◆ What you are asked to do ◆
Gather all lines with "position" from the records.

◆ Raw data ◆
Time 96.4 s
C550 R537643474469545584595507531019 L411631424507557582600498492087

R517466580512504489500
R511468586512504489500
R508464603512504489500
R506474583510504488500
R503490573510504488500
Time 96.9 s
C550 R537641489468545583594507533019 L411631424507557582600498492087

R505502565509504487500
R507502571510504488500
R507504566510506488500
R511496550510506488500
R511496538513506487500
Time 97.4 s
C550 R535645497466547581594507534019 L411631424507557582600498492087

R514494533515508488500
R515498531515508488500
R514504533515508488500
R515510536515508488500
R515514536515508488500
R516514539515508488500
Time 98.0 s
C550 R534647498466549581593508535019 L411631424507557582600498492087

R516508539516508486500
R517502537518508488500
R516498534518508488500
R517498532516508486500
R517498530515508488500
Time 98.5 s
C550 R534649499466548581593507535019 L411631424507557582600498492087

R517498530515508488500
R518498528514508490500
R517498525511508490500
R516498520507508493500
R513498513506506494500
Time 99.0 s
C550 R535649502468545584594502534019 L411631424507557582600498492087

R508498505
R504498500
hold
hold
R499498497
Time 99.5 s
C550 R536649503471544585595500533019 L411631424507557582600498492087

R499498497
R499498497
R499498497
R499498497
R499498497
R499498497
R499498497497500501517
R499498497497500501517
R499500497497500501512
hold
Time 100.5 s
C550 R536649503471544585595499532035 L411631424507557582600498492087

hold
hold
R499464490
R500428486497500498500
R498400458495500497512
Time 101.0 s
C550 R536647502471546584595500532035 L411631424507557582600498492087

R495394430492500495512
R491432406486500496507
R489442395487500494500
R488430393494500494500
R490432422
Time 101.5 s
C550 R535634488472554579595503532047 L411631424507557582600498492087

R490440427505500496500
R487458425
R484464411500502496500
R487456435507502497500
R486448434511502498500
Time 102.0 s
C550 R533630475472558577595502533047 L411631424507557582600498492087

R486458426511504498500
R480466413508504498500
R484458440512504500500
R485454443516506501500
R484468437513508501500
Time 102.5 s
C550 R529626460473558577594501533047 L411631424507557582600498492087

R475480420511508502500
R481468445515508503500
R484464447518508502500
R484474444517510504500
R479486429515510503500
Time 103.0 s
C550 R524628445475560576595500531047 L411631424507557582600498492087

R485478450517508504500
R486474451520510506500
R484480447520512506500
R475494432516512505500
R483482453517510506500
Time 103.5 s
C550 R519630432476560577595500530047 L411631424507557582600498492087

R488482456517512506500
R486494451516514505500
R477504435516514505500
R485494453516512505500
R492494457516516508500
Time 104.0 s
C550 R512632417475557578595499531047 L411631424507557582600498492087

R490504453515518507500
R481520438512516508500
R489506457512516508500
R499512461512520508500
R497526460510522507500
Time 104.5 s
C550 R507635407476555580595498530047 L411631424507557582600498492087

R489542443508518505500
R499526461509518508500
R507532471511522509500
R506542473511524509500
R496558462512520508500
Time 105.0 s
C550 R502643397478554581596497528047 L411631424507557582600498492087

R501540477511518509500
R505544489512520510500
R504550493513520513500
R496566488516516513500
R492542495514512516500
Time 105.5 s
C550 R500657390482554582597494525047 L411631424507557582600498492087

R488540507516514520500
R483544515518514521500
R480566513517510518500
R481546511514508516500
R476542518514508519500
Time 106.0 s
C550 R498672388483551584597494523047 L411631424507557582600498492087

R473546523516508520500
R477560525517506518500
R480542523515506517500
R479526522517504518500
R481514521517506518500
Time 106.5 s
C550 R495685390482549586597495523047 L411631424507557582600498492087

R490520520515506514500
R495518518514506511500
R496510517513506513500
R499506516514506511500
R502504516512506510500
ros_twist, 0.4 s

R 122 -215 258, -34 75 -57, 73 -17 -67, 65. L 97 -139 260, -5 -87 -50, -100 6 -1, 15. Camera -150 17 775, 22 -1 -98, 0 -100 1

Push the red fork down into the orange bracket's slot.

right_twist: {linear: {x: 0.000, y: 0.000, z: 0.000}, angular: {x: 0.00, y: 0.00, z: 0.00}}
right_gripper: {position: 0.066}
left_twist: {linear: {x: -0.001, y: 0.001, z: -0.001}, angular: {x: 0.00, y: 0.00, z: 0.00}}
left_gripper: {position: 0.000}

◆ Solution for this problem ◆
right_gripper: {position: 0.066}
left_gripper: {position: 0.000}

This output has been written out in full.